I'm trying to chain iterators together with one iterator reading from a master file and another iterator taking each line of the master file and processing another file depending on the output of the first.

The working code that I have is as follows

class MasterReader(object):

    def __init__(self, filename):
        self.f = open(filename, "r")

    def __iter__(self):
        return self

    def __next__(self):
        line = self.f.readline().strip()
        if line == "":
            raise StopIteration
        return line


class SubReader(object):

    def __init__(self, mr):
        self.mr = mr

    def __iter__(self):
        self._next()
        return self

    def _next(self):
        self.current = open(self.mr.__next__(), "r")

    def __next__(self):
        while True:
            line = self.current.readline().strip()
            if line == "":
                self._next()
                continue
            return line


mr = MasterReader("master")
sr = SubReader(mr)

for line in sr:
    print(line)

Where master is a file containing lines of other files

file1
file2

file1 contains

1.a
1.b
1.c

file2 contains

2.a
2.b
2.c

The output is

1.a
1.b
1.c
2.a
2.b
2.c

Again what I have works, but feels wrong in that I have a while loop in __next__ I'm having to manually check for the end of each sub file and explicitly calling the next line in the master file.

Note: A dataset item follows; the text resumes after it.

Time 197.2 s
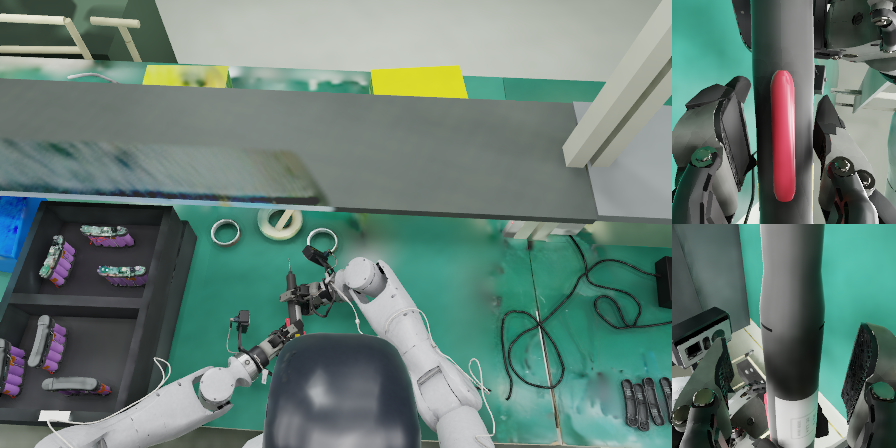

Is there a better/more pythonic way of doing this?

EDIT: This is a simplified problem of what I'm trying to accomplish. In the real version SubReader is going to be threaded and I only want one MasterReader. Actually this won't work for my threading project but want to make sure I'm generalizing iterators before diving deeper into a mess.

martineau
  • 119,623
  • 25
  • 170
  • 301
Jeff
  • 6,932
  • 7
  • 42
  • 72
  • Did you try `itertools.chain`? – Paul Rooney Aug 23 '17 at 22:58
  • @PaulRooney I looked at that but looks like it will process the first iterator then the second. I need first element of the first iterator then all of the second depending on the first. Then second of the first then all of the second again. I'll take a look at `chain` again though. – Jeff Aug 23 '17 at 23:02
  • 1
    It is long (there are three parts) but this pycon video might be of interest...[A Curious Course on Coroutines and Concurrency](http://pyvideo.org/pycon-us-2009/pycon-2009--a-curious-course-on-coroutines-and-co.html) - there are som producer/consumer examples in there. – wwii Aug 23 '17 at 23:11

2 Answers2

3

You could use itertools.chain.from_iterable with the help of small function yielding the stripped lines from each file.

from itertools import chain

def fgen(fname):
    with open(fname) as f:
        for line in f:
            yield line.strip()

for a in chain.from_iterable(fgen(line) for line in fgen('master.txt')):
    print(a)
Paul Rooney
  • 20,879
  • 9
  • 40
  • 61
2

Since the file object is itself an iterator, you don't necessarily need to implement a __next__ in both cases, just yield lines from it in your __iter__. More so, reading the file with a for loop implicitly handles EOF:

class MasterReader(object):
    def __init__(self, filename):
        self.f = open(filename)

    def __iter__(self):
        for line in self.f:
            yield line.strip()
        self.f.close()


class SubReader(object):
    def __init__(self, mr):
        self.mr = mr

    def __iter__(self):
        for filename in mr:
            with open(filename) as f:
                for line in f:
                     yield line.strip()
Moses Koledoye
  • 77,341
  • 8
  • 133
  • 139